The show must go on: UK students make music from home

UK sophomore music major Katherine Goble poses for a portrait on her front porch on Thursday, April 16, 2020, in Lexington, Kentucky. Photo by Arden Barnes | Staff

Lauren Campbell

Music students once filled the stages of the now-closed Singletary Center for the Arts. Now, they play at home in their bedrooms, preparing for the day when crowds can again gather.

Due to COVID-19, the UK School of Music was forced to quickly change the course of its semester and choose to cancel or reschedule its countless events.

Aubree Turner, a junior arts administration major and vocal performance minor, was set to perform in one of the many canceled performances.

“I was supposed to perform in the UK Choristers Spring Concert and in the combined choirs and orchestra Beethoven’s Ninth Concert,” Turner said. “While I am obviously not able to meet and perform with my classmates, my director and professor, Beth Wilson, has done an excellent job of making sure we are being enriched despite the canceled concerts.”

Turner said that Wilson invited a revered choral group, Cantus, to speak with her class over Zoom.

“They shared so much valuable information with us, and I am very thankful that my musical soul is still being poured into during this time,” said Turner.

Sophomore music major Katherine Goble said her professors have also come up with new activities.

“We are doing other fun things, such as having the head players of professional orchestras have Zoom Q&As with us as well as doing fun assignments, such as for choir, finding what makes the difference between good and incredible choirs,” Goble said. “And in orchestra, watching performances of the Berlin Philharmonic and writing about it, or sending tapes and a resume as if we were auditioning somewhere, and critiquing them so we can improve them.”

UK, like universities across the country, canceled in-person classes for the remainder of the spring semester.
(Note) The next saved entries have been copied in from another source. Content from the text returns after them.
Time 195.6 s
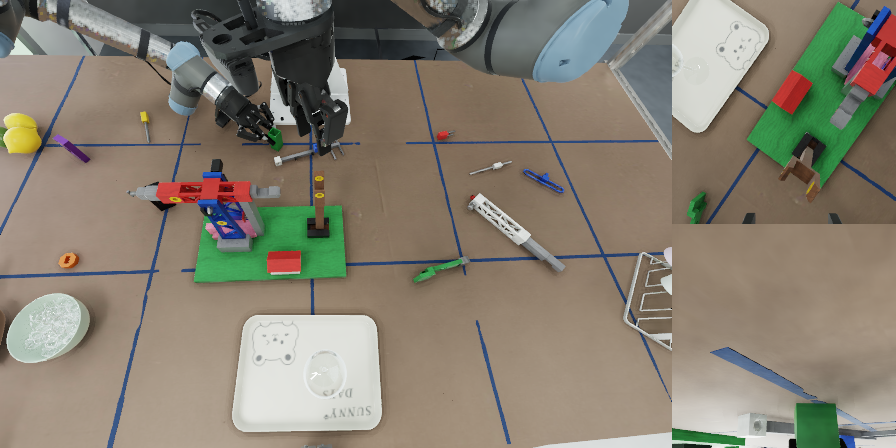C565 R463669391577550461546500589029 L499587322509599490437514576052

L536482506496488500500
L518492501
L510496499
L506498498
The adjustment to online instruction has been challenging for many, but for classes in the arts, the change has limited practical application of skills.

“Where we have gotten into difficulty are classes that are nearly impossible to teach remotely,” said Robert Jenson, a professor of art history. “Imagine taking a ceramics course in which there are no clay, no kilns, no wheels, and so on. What exactly can you do in such a class? Our ceramics faculty have been able this semester to give students drawing and planning projects for things that they cannot actually make. If they take advanced ceramics later on, they can put those ideas into physical form.”

Goble is a violinist in the UK Orchestra and a member of the Women’s Choir. Besides the move to online classes, she has to adjust to life with no concerts and playing music alone.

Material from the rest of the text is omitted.